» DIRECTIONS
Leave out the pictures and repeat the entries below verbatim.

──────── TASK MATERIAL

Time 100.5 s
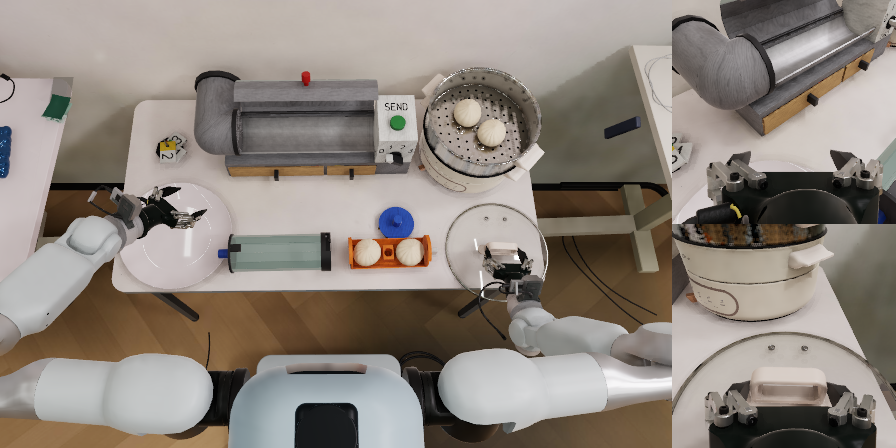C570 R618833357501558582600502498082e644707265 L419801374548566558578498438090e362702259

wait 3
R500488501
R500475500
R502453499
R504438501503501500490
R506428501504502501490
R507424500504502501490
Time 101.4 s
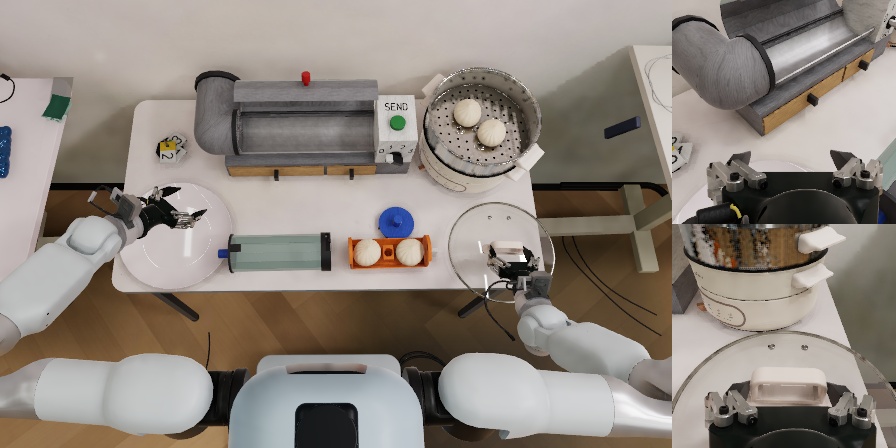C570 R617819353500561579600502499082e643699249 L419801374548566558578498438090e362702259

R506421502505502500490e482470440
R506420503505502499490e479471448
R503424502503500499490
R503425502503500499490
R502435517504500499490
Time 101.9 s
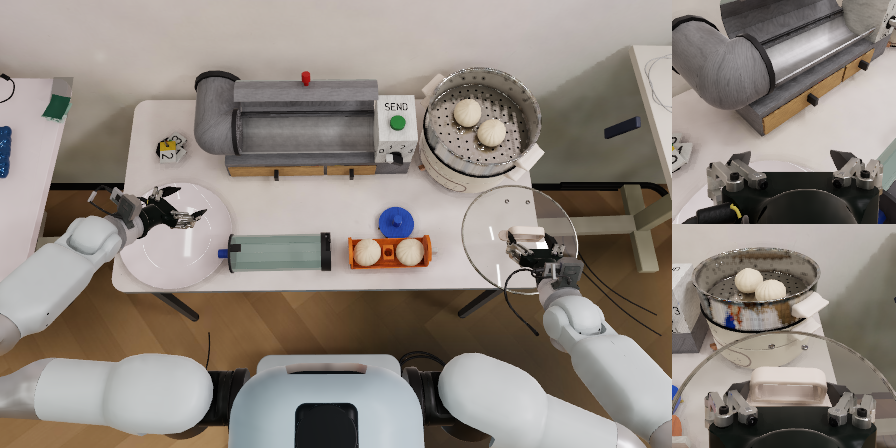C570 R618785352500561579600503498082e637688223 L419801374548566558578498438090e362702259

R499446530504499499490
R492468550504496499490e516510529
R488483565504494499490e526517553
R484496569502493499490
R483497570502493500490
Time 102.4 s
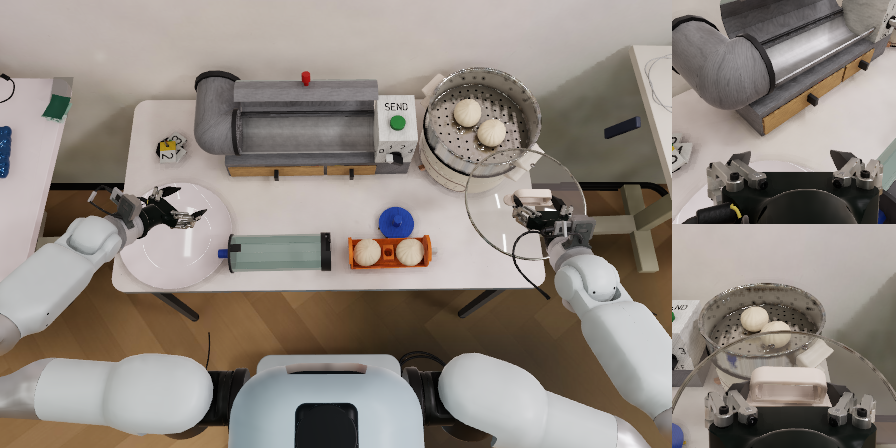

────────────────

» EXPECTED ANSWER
Time 100.5 s
C570 R618833357501558582600502498082e644707265 L419801374548566558578498438090e362702259

wait 3
R500488501
R500475500
R502453499
R504438501503501500490
R506428501504502501490
R507424500504502501490
Time 101.4 s
C570 R617819353500561579600502499082e643699249 L419801374548566558578498438090e362702259

R506421502505502500490e482470440
R506420503505502499490e479471448
R503424502503500499490
R503425502503500499490
R502435517504500499490
Time 101.9 s
C570 R618785352500561579600503498082e637688223 L419801374548566558578498438090e362702259

R499446530504499499490
R492468550504496499490e516510529
R488483565504494499490e526517553
R484496569502493499490
R483497570502493500490
Time 102.4 s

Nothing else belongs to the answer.